Allah menjawab doaku. Aku menjadi guru SD kelas bawah dengan mengampu pelajaran agama. Teori strategi berbasis MI yang selama ini cuma nangkring di kepala, satu persatu bisa aku praktikkan langsung. Misiku untuk memperkenalkan agama dengan cara yang indah menyenangkan dengan harapan terkenang sepanjang hayat, rasanya lumayan terwakili selama dua tahun mengajar.

Melihat binar mata para bocah saat mendapatkan pengetahuan baru, melihat ekspresi bahagia mereka saat aku memasuki ruang kelas, merasakan kehangatan dan keakraban hingga di luar kelas, ah.. betapa menyenangkannya menjadi guru!

Terkadang, aku berandai saat ku ingat kisah kegagalanku di masa silam, andai dulu aku sudah mengetahui teori ini, strategi MI ini, memandang semua anak itu cerdas, istimewa, bintang keluarga, mungkin akan ada saja pintu masuk aku ke dunia mereka, mungkin ada yang bisa aku bantu..

Semua sudah berlalu dan jadi pengalaman dan pelajaran berharga.

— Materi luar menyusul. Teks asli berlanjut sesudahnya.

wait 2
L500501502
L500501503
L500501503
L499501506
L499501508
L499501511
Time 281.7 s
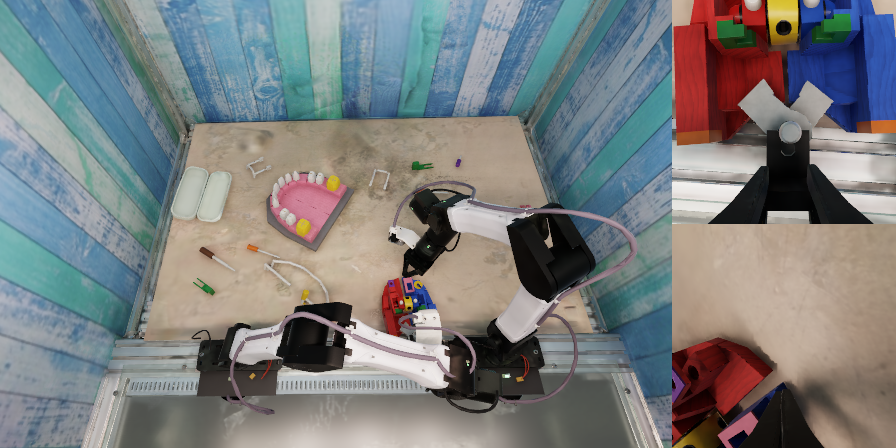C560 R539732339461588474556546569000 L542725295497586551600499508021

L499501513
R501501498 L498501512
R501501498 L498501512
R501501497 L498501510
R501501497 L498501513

Bermodalkan kegagalan tersebut, aku justru semakin sensitif dan mencoba jeli melihat potensi baik yang ada pada setiap anak, meski kadang sudah merasa sangat buntu. Dan jika telah sangat buntu, aku akan rehat sejenak dan membuka buku kembali. Yaps.. guru juga butuh guru. Jika tak bisa bertemu langsung, buku cukup jua tuk jadi penawar.

Menyalakan Binar Baca

Sudah lama aku tak begitu antusias membaca buku. Ajaibnya, tantangan kali ini mampu mendongkrak antusias baca itu kembali. Ku rasakan sensasi binarnya saat melihat buku MI-nya pak Munif Chatib yang ada di playbook, yang jarang aku buka. Maklum, empat tahun nonaktif dari dunia pendidikan dirasa cukup menjadi alasan. ✌😁✌

Projek pertamaku adalah menuntaskan buku orangtuanya manusia. Sembari itu, aku akan langsung mempraktikkan discovering ability pada dua ponakan lelakiku.

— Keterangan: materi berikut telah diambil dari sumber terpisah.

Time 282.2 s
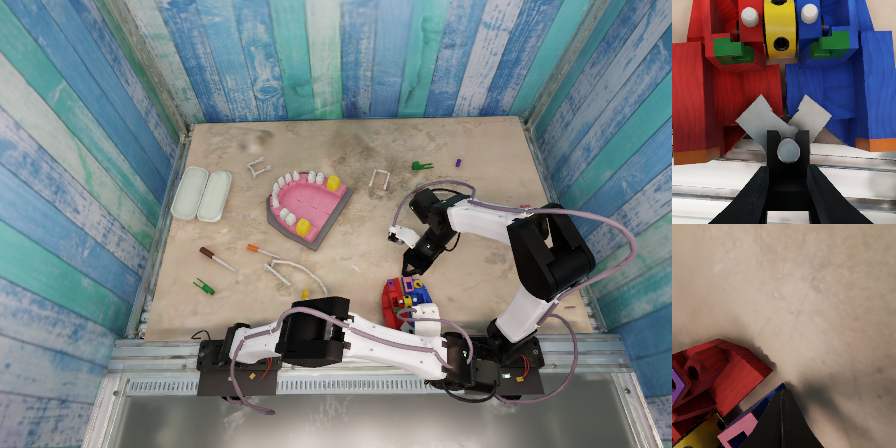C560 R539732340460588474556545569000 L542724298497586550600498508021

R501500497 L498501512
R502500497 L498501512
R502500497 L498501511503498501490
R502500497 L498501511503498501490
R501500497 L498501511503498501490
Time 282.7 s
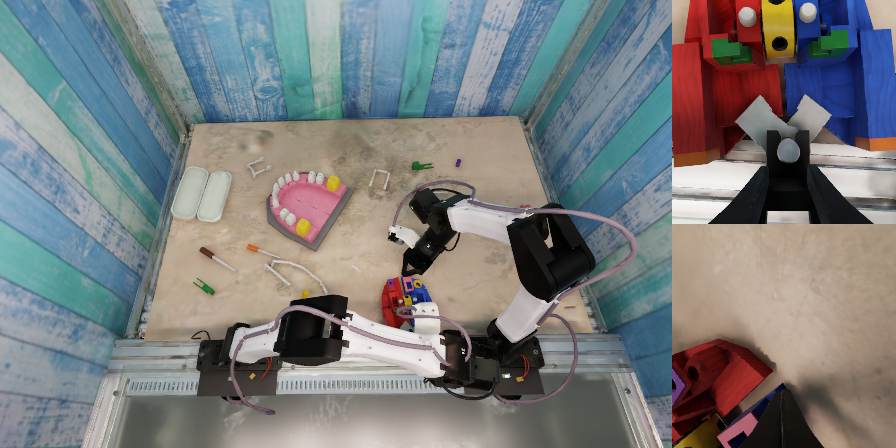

❤ Hasil discovering ability Hari ini :

Saat nonton lomba 17-an, ada momen wooowww yang tanpa terduga terjadi. Babang yang sedang asik bersepeda, dengan inisiatifnya sendiri, turun dan mengambil bola adeknya yang ditendang oleh teman mainnya (videonya ada di halaman Facebook saya).

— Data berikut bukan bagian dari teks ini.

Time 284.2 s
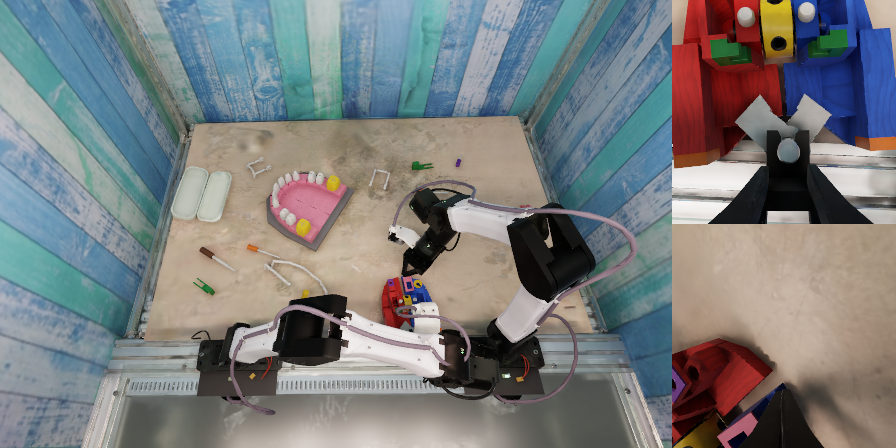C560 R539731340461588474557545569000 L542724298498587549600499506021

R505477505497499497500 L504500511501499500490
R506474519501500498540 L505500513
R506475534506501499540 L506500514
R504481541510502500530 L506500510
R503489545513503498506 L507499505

👍 intrapersonal : melakukan sendiri tanpa diminta, tanpa instruksi

👌 Interpersonal : menunjukkan kepedulian, kasih sayang.

👏 Change factor : Kalau berdua masih suka rebutan, kalau ada orang lain atau saat dibutuhkan, dia mulai bisa memposisikan dirinya sebagai Abang.

✊ Spiritual : terwakili oleh kalimat di atas.